Recuerdo de aquella época en Benidorm que veraneaba un matrimonio alemán enfrente de donde yo trabajaba y, mientras ella se iba a la playa, el alemán se quedaba grabándome desde que empezaba hasta que terminaba de hacer mi trabajo y desde la terraza, con su particular acento, me llamaba: señor, señor, y me hacia la señal con el dedo de “buen trabajo”. Así durante todo el mes que estuvo de vacaciones y por las noches me invitaba a café.


¿Recuerda cuantos cuadros ha podido pintar?

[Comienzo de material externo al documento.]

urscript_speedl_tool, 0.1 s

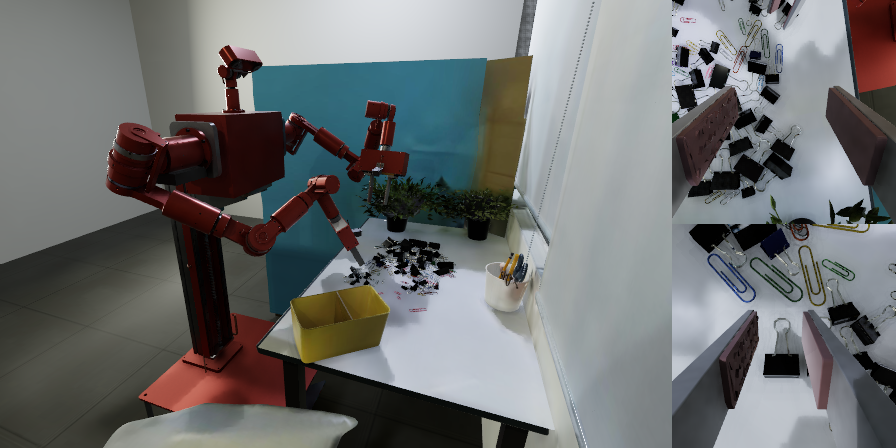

Así, recordando por encima, habré pintado a lo largo de mi vida unos cinco o seis mil cuadros. Sin exagerar


¿A quiénes van destinados?

Uno de mis mayores cliente fue un feriante de Valencia al que le pintaba unos quince cuadros diarios  y pueden dar fe de ello, testigos vivos como Francisco Hidalgo o Antonio Pascual.

Además se puede encontrar cuadros míos en Madrid, Córdoba, Santaella, La Rambla, Alicante, Marruecos, Suiza y Francia. Sin omitir los pueblos de la comarca de las Vegas Bajas, Mérida y Badajoz...


¿Por qué firma con mayúsculas?

Es una forma personal de firmar desde siempre con mayúsculas mis cuadros, aunque en las redes sociales cuando se escribe con mayúsculas significa que estás hablando a gritos, no es mi caso.

Pintor de brocha gorda y brocha fina ¿hay que compaginarlas para poder vivir?

Pues, sí para poder tirar para adelante hay que pintar lo que salga.


Imparte clases en el Taller de las Artes de Ortiz Cantero, ¿dónde?

En la actualidad estoy dando clases en Montijo, Torremayor, Guadiana del Caudillo y Lobón.

La asistencia a las clases es bastante asidua aunque en verano, los que tienen parcelas, tienen que recoger sus frutos y faltan pero, en general, son muy constantes, pierden el miedo desde el primer día y los novatos se están haciendo unos auténticos artistas.


Da clases a diferentes alumnos ¿de qué edades?

De todas las edades y me animan para que no deje de dar clases nunca y me incitan a que sigua hasta mis últimos días, si las fuerzas me acompañan, claro. Si Dios quiere tengo que seguir y agradezco de todo corazón lo que me valoran.


Cuando llega a Montijo hace exposiciones ¿qué recuerda?

Que vendí todos los cuadros que expuse y a un pintor lo que más le agrada es vender su obra para poder pintar más.

También recuerdo que en el periódico HOY para el extra de la feria de Montijo del 6 de septiembre del año 78, Manuel Molano me hace una entrevista donde destaca “expondrá en el Círculo Cultural Artesano. Es su séptima cuelga”.


Es miembro de la Junta Directiva de la Peña del Real Madrid...

Sí, en Montijo y por compromiso con su presidente, Antonio Piñero, ocupo el puesto de vocal. Desde la nueva Junta directiva queremos hacer un llamamiento a todos los madridistas para que formen parte de esta Peña montijana con el objetivo de hacerla cada día más grande y así, entre todos, animar a nuestro club. Ánimo montijanos : !hala Madrid¡, ¡hala  Madrid!

P.D.:

Fallece en Montijo a los 75 años de edad tras una corta enfermedad.